Computer Graphics: Textures and Sampling

In order to get more detail in the object's color, a texture is used to pick color values from. Previously we defined a single color for the whole objects. We could define separate colors for each of the vertices and then interpolate between them to get a color for the fragment. In fact we could define all sorts of different attributes for the vertices and send them to the GPU. Still, defining colors for the vertices will not suffice, we again have a limited granularity of the color. We could add more vertices, but this means more unnecessary work for the GPU and we would have to add quite a lot of vertices.

That is why we would rather have an image mapped to our object and pick the colors from that image. Images can be regarded as mathematical functions and in fact you do not have to use an image, but could just sample some interesting function. We will see those kinds of techniques in the Procedural Generation topic, because those functions are usually generated to produce some random-looking but specific pattern. Here however we will see how can we use just an image (that you can draw in an image editing program for example) as the storage of color information on some object's surface.

Definitions:

Sampling – process of getting a finite number of values from a function, map, image.
Texture – an image meant for the storage of some information that is later mapped to an object.
UV Mapping – the mapping between texture coordinates (uv) and vertex coordinates (xyz).
Interpolation – process of finding a previously unknown value between a number of known values.
Linear Interpolation – an interpolation technique that assumes there is a straight line between the known values, the unknown value is taken from that line.
Nearest Neighbour Interpolation – an interpolation technique that takes the nearest known value to be the unknown value.

Interpolation

We saw interpolation before when we interpolated normal vectors in the Phong's shading or colors in Gouraud's shading. Here our goal is somewhat different. A digital image is a discrete sample of an analogue signal. Images are usually stored as raster graphics. If we take an image with a camera or draw one in a raster graphics editor, then it is usually saved as a discrete set of color values. Although you can save the direct sensor data from your camera or draw vector graphics, it is often not the case. In raster graphics the individual pixels of an image represent point values of the signal sampled at some coordinates.

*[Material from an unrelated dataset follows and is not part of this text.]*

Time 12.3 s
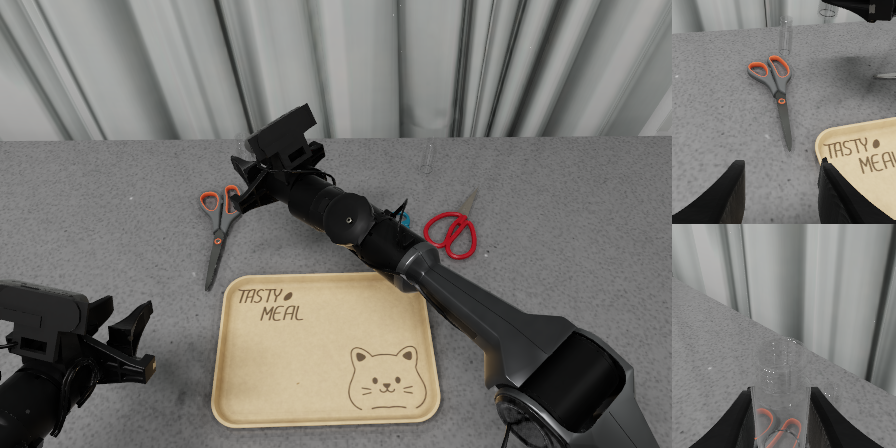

Now, if we have such a raster image stored, we would like to map it to our geometry. With a corresponding UV mapping we can specify which image coordinates correspond to which vertices of our object. But we want to rotate, scale and project our object. There is nothing that would indicate that the image will be projected to the screen as it is. An image mapped to geometry is called a texture. Note that currently we are discussing rasterized images. A texture might well be just a mathematical function that we can sample (calculate) at desired coordinates.

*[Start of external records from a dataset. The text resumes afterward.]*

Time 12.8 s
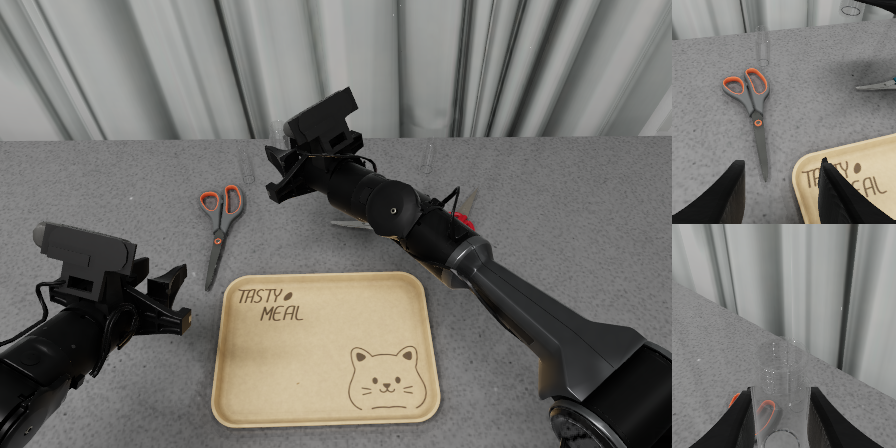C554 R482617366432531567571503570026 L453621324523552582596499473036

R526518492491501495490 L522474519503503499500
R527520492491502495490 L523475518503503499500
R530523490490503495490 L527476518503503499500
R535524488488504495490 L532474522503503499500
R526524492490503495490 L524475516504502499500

There are two cases we can distinguish when scaling the image:

Upscaling - we want to render it bigger than it is.
Downscaling - we want to render it smaller than it is.

Upscaling

Let us first see upscaling. Assume we have a 4×4 texture and we want to render it to a 5×5 area.

Consider the pixel A. We would need to have a value in the texture located at the mapped A (left image, blue, empty dot). Alas we have no value there, but we have values near it (the black dots).

There are two simple ideas how we could get that value. The simplest is that we could look at the nearest neighbour and take its value.

This is really fast, but usually the result is blocky and not desired. Remember, the image was a discrete sample from an analogue signal. This means that there is a value between the samples and it is most probably not the ones we sampled, but something in between.

In order to get a value in between in 1D we can look at the closest values and take the weighted average depending on the distance to those values. The unknown value would be a convex combination of the neighbouring values, this is called linear interpolation.

With our 2D texture we could calculate the direct distances to the 4 neighbours and use the same approach. However calculating the distances would include a square root. More faster, but still effective, way would be to use bilinear interpolation. That means that we first interpolate linearly in one direction and then interpolate the results linearly in the other direction.

We will get the same result no matter which way we interpolate first. Result has the color values considered by the $(1-distanceX) \cdot (1-distanceY)$ factor if the known values are unit distance apart from each other.

Downscaling

What about the other way around? Let us have a 8×8 texture that we want to render to a 5x5 area.

We have again the same two simple approaches. We first map our down downscaled coordinates to the texture, then we can find the nearest neighbour to each of the unknown values (again blue empty circles).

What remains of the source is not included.